Posted by tigerhawkvok on January 23, 2010 15:18 in misc science , public science

I got a comment on a tweet of mine from a friend of mine on Facebook:

Statistically? What does that mean? I mean, I think statistics like "1 in 5" or is that just NASA's way of saying '09 had an average temp equal to '98's average temp?

(Source: Facebook)

It's a pretty reasonable question, which kind of underlines the misperceptions on how temperature stuff is measured. John's second point is pretty close to the mark, but there are some subtleties that get lost along the way.

So, first consider the way these temperatures are measured. Obviously, there is inherent instrument error, but there are much larger sources of error. Consider what would happen if you had 100 sensors seperated by 1 m in Death Valley, one sensor in the middle of the Pacific, and one in Antarctica. Obviously, an arithmetic mean is grossly inadequate. So, the data has to be integrated in some weighted manner, which introduces statistical error. Then consider local effects. If you have a thermometer at location X, but if you move it one meter to the left a building drops a shadow over the thermometer. Which is "more true"? People and critters, etc, will experience both temperatures. Do you use both? What about locations that have such a situation, but only one sensor? You need a model to integrate the data.

Then consider what it means for the temps to be equal. Which is a higher temp: 30 +/ 0.3, or 29.8 + 0.5 / - 0.1 ? What about 30.1 +/- 0.7? There are good arguments on various sides, but the most honest thing to say is that they are statistically equivalent — that is, the temperatures all lie within the error bars of the other temperatures.

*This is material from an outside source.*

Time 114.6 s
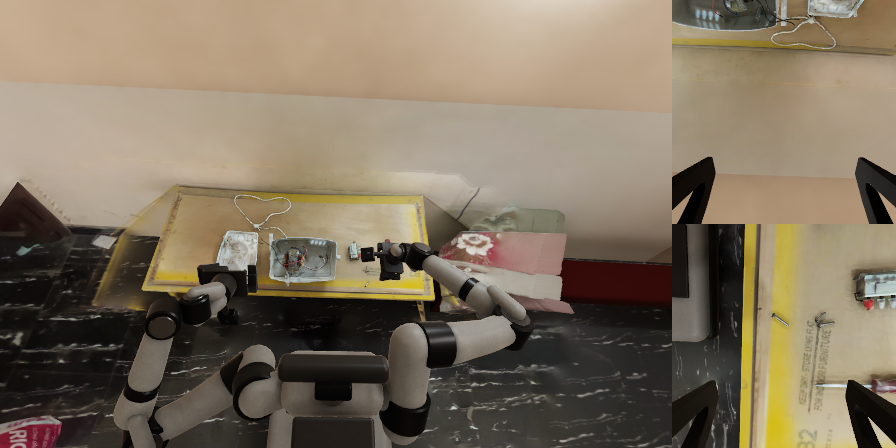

However, the media would probably report the 29.8 temperature as the lowest and 30.1 temperature as the highest, though there is a compelling argument to be made for the reverse.

Here's a couple fairly extreme examples: is 32 +/- 0.1, or 30 +/- 5 larger? There is around a 30% chance that the second temperature is higher, and possibly as much as 3 degrees higher, which is significant. Statistically, you can't tell the difference between the two. A second case would be if you consider a stream of years with steadily improving detectors. If you had a five year span that the error bars kept shrinking, and each subsequent year was entirely within the error bars of the previous, can you say anything about trends in that data? Of course not.

Scientific data without error bars isn't scientific data, and it's a travesty the media almost never mentions error. There is a reason, though, that all the caveats are required and provided by people like NASA.